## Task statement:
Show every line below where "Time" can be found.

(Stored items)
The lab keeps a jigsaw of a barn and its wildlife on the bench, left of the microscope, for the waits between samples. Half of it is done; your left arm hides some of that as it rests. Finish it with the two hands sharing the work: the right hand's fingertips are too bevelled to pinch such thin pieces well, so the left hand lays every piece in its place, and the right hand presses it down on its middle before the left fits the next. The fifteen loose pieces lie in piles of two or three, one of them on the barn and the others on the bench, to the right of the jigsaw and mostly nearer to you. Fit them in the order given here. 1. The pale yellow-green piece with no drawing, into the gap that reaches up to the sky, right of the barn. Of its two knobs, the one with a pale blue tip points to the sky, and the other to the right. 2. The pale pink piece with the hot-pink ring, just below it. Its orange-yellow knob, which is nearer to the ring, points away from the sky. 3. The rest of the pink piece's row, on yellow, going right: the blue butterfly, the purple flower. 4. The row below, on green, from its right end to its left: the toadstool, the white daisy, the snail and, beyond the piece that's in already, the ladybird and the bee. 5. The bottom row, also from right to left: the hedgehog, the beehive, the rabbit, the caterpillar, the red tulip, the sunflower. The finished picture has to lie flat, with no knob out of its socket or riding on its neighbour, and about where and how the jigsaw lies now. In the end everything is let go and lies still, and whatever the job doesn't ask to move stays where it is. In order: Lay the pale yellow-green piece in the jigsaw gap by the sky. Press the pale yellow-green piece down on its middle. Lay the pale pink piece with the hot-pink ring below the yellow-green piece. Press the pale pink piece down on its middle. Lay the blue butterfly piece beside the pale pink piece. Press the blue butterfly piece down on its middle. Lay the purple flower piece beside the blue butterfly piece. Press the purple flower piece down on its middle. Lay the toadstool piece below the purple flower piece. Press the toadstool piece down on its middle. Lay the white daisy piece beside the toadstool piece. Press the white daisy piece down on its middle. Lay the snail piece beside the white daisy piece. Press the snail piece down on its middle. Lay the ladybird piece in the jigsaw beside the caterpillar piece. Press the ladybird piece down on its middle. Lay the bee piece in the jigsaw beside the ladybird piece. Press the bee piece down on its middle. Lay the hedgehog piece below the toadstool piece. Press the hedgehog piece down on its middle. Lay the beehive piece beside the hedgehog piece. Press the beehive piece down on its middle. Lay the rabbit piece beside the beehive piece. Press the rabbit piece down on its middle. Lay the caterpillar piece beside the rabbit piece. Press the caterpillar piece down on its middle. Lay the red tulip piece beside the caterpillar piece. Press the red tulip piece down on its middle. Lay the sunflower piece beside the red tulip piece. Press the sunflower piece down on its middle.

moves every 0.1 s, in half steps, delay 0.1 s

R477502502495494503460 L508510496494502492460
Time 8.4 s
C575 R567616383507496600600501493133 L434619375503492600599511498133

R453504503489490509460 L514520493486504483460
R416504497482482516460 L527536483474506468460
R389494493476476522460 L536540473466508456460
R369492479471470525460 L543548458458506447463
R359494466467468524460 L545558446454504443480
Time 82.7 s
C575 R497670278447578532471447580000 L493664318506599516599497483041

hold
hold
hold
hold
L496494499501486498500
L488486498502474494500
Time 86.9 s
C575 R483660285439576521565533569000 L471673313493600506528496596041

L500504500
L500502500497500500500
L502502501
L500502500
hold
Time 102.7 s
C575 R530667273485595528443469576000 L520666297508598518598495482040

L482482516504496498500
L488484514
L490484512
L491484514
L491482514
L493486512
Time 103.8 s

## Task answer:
Time 8.4 s
Time 82.7 s
Time 86.9 s
Time 102.7 s
Time 103.8 s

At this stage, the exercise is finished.